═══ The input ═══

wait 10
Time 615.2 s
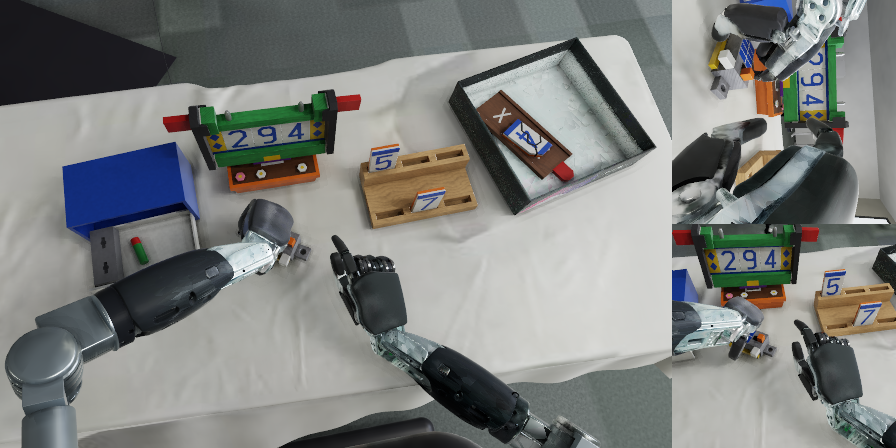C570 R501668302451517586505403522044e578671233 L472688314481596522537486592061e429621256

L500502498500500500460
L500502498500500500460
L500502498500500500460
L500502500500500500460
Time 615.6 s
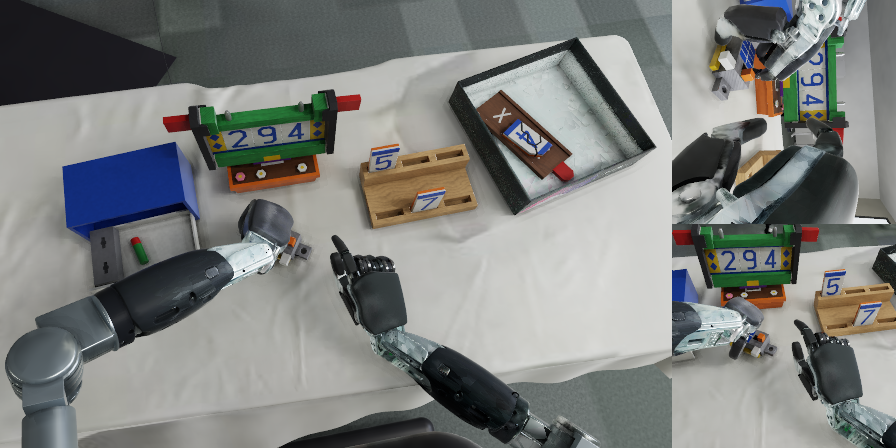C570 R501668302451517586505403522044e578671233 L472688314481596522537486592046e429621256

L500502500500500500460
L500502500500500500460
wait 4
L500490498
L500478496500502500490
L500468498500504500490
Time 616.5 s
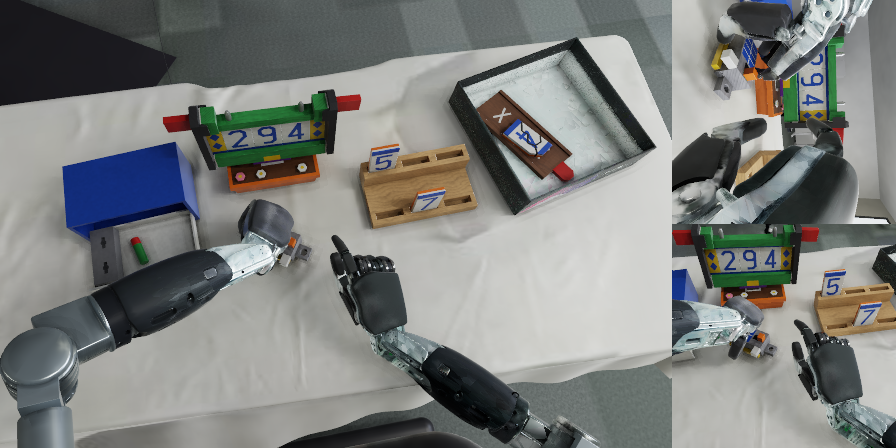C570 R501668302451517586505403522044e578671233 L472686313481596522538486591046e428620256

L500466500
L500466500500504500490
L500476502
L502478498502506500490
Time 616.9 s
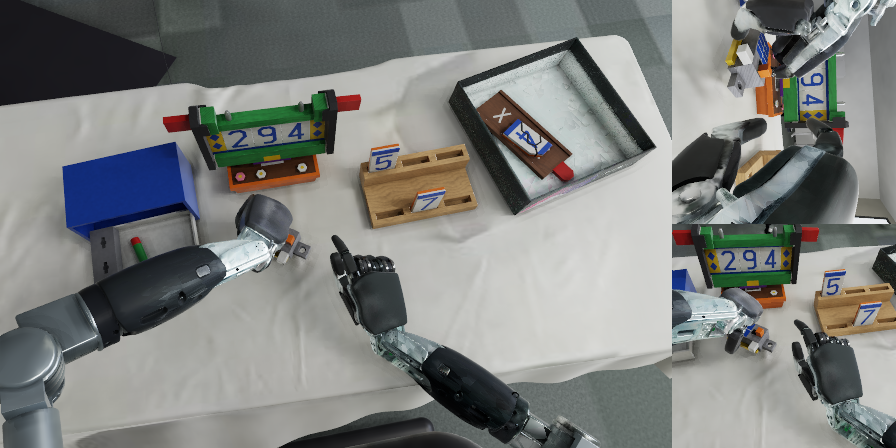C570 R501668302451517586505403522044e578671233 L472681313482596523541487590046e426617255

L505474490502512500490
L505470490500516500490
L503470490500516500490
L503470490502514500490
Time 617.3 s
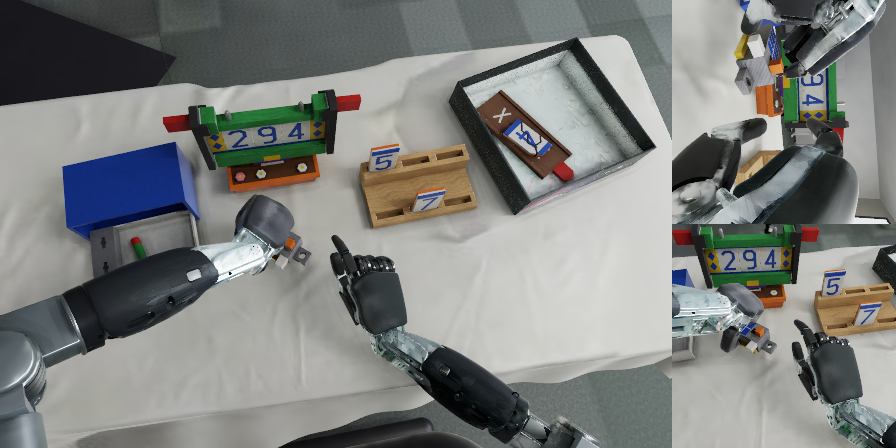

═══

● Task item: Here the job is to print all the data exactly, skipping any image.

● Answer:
wait 10
Time 615.2 s
C570 R501668302451517586505403522044e578671233 L472688314481596522537486592061e429621256

L500502498500500500460
L500502498500500500460
L500502498500500500460
L500502500500500500460
Time 615.6 s
C570 R501668302451517586505403522044e578671233 L472688314481596522537486592046e429621256

L500502500500500500460
L500502500500500500460
wait 4
L500490498
L500478496500502500490
L500468498500504500490
Time 616.5 s
C570 R501668302451517586505403522044e578671233 L472686313481596522538486591046e428620256

L500466500
L500466500500504500490
L500476502
L502478498502506500490
Time 616.9 s
C570 R501668302451517586505403522044e578671233 L472681313482596523541487590046e426617255

L505474490502512500490
L505470490500516500490
L503470490500516500490
L503470490502514500490
Time 617.3 s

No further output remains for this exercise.